When I try to understand people's behavior, I find it useful to think holistically. Humans are immensely complex, and aspects of our lives that seem unrelated can often be subtly intertwined.
It was with this thought in mind that I was thinking today about a loose trend I've noticed of people increasingly making bizarre, reckless, or self-defeating decisions in all sorts of different contexts. And I realized that we (the west, at least) are in a place right now of massive cognitive dissonance due to COVID on a scale we haven't seen since at least the last pandemic. By any objective measure, it's profoundly unsafe to even approximate pre-pandemic life; but doing so has also become the unquestioned norm for the majority of people.
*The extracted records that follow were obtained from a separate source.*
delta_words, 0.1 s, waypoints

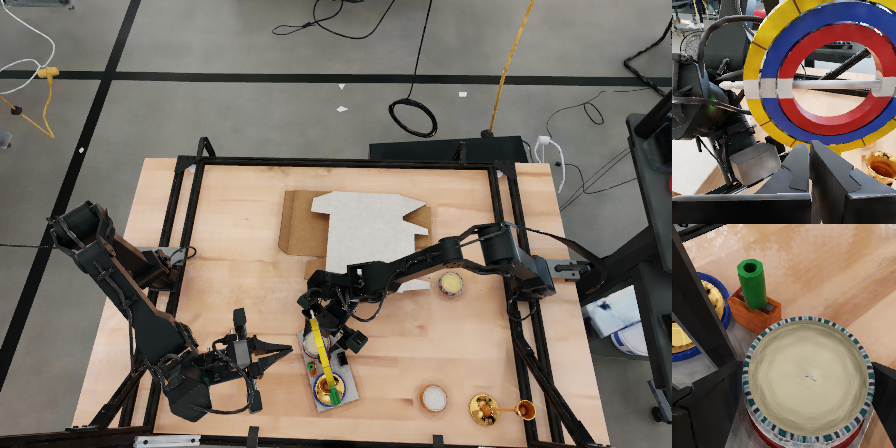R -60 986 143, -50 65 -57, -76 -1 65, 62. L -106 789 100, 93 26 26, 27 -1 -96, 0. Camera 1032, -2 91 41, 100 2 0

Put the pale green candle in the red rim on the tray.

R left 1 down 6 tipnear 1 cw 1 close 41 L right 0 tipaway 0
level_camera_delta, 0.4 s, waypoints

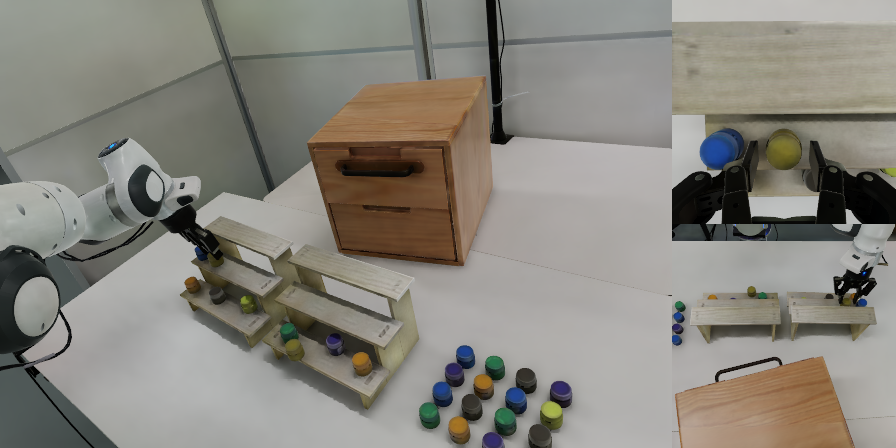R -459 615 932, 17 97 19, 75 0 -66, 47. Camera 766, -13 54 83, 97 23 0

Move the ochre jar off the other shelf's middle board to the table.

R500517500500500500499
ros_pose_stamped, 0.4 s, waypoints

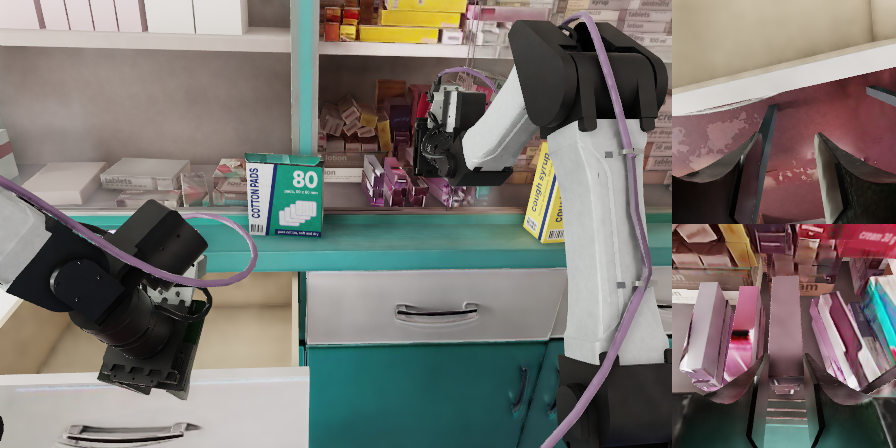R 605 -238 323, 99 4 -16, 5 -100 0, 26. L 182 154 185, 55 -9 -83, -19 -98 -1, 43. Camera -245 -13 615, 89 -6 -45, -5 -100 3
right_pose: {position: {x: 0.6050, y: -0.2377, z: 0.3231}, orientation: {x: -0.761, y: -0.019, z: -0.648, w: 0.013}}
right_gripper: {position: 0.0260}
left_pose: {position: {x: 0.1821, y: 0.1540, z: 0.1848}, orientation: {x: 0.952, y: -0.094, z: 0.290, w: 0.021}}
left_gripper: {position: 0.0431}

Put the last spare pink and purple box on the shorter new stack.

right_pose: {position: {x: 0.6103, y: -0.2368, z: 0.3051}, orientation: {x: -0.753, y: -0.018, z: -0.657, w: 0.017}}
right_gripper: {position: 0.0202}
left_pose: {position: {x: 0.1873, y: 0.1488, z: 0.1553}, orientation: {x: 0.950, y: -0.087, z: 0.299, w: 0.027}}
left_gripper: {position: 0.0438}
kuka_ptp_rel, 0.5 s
This is unavoidably going to have an effect on our mass psyche. I imagine we'll need to wait at least a decade to start to understand the full ramifications of, but I think it's fair to surmise that some amount of the day-to-day nuttiness we see around us is driven by people living a life that simply doesn't make sense but which they can't really imagine an alternative to.
Side note: I want to acknowledge that pervasive cognitive dissonance is and has always been the status quo of life under capitalism for many well-documented reasons. But much of that cognitive dissonance is around the treatment of other people, which for better or for worse can be fairly easily resolved by just imagining the other as non-human and thus devoid of moral worth. COVID focuses the same level of harm-worship onto people's own lives which is much harder to wave away with knee-jerk tribalism.